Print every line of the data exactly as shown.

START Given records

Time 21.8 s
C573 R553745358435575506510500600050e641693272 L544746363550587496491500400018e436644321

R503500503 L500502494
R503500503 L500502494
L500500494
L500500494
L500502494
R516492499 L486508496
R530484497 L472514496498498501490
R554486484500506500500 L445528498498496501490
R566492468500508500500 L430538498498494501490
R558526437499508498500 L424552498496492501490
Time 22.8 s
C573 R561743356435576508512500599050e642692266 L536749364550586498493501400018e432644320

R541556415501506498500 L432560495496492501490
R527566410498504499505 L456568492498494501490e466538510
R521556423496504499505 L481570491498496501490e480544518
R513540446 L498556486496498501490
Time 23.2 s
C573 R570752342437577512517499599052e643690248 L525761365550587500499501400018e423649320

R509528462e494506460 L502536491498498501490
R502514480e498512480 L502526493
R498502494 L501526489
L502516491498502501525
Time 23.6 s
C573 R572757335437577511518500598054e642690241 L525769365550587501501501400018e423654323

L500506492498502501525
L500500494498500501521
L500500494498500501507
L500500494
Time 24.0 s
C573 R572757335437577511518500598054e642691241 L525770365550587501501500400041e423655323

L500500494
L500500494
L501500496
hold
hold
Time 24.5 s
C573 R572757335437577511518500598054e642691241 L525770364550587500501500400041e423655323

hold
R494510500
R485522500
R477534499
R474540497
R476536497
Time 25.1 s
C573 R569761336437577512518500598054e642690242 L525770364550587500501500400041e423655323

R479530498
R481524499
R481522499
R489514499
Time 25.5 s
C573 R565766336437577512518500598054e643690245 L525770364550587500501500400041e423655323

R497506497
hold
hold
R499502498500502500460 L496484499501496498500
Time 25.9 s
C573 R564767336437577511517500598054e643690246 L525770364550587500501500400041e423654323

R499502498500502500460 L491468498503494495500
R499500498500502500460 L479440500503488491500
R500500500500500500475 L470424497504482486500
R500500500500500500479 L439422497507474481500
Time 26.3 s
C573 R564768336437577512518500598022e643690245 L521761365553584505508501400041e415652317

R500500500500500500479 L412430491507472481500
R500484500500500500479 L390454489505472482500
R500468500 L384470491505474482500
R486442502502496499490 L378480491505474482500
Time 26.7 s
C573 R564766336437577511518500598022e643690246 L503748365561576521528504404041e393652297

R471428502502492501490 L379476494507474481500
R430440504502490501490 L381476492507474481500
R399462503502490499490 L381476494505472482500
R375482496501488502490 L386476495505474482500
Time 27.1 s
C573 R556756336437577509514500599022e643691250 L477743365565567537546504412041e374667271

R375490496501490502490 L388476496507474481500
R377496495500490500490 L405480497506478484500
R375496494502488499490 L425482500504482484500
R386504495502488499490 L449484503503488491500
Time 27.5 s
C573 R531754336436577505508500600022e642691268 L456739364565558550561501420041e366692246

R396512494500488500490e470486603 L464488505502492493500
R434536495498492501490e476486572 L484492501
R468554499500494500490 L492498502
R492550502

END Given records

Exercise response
Time 21.8 s
C573 R553745358435575506510500600050e641693272 L544746363550587496491500400018e436644321

R503500503 L500502494
R503500503 L500502494
L500500494
L500500494
L500502494
R516492499 L486508496
R530484497 L472514496498498501490
R554486484500506500500 L445528498498496501490
R566492468500508500500 L430538498498494501490
R558526437499508498500 L424552498496492501490
Time 22.8 s
C573 R561743356435576508512500599050e642692266 L536749364550586498493501400018e432644320

R541556415501506498500 L432560495496492501490
R527566410498504499505 L456568492498494501490e466538510
R521556423496504499505 L481570491498496501490e480544518
R513540446 L498556486496498501490
Time 23.2 s
C573 R570752342437577512517499599052e643690248 L525761365550587500499501400018e423649320

R509528462e494506460 L502536491498498501490
R502514480e498512480 L502526493
R498502494 L501526489
L502516491498502501525
Time 23.6 s
C573 R572757335437577511518500598054e642690241 L525769365550587501501501400018e423654323

L500506492498502501525
L500500494498500501521
L500500494498500501507
L500500494
Time 24.0 s
C573 R572757335437577511518500598054e642691241 L525770365550587501501500400041e423655323

L500500494
L500500494
L501500496
hold
hold
Time 24.5 s
C573 R572757335437577511518500598054e642691241 L525770364550587500501500400041e423655323

hold
R494510500
R485522500
R477534499
R474540497
R476536497
Time 25.1 s
C573 R569761336437577512518500598054e642690242 L525770364550587500501500400041e423655323

R479530498
R481524499
R481522499
R489514499
Time 25.5 s
C573 R565766336437577512518500598054e643690245 L525770364550587500501500400041e423655323

R497506497
hold
hold
R499502498500502500460 L496484499501496498500
Time 25.9 s
C573 R564767336437577511517500598054e643690246 L525770364550587500501500400041e423654323

R499502498500502500460 L491468498503494495500
R499500498500502500460 L479440500503488491500
R500500500500500500475 L470424497504482486500
R500500500500500500479 L439422497507474481500
Time 26.3 s
C573 R564768336437577512518500598022e643690245 L521761365553584505508501400041e415652317

R500500500500500500479 L412430491507472481500
R500484500500500500479 L390454489505472482500
R500468500 L384470491505474482500
R486442502502496499490 L378480491505474482500
Time 26.7 s
C573 R564766336437577511518500598022e643690246 L503748365561576521528504404041e393652297

R471428502502492501490 L379476494507474481500
R430440504502490501490 L381476492507474481500
R399462503502490499490 L381476494505472482500
R375482496501488502490 L386476495505474482500
Time 27.1 s
C573 R556756336437577509514500599022e643691250 L477743365565567537546504412041e374667271

R375490496501490502490 L388476496507474481500
R377496495500490500490 L405480497506478484500
R375496494502488499490 L425482500504482484500
R386504495502488499490 L449484503503488491500
Time 27.5 s
C573 R531754336436577505508500600022e642691268 L456739364565558550561501420041e366692246

R396512494500488500490e470486603 L464488505502492493500
R434536495498492501490e476486572 L484492501
R468554499500494500490 L492498502
R492550502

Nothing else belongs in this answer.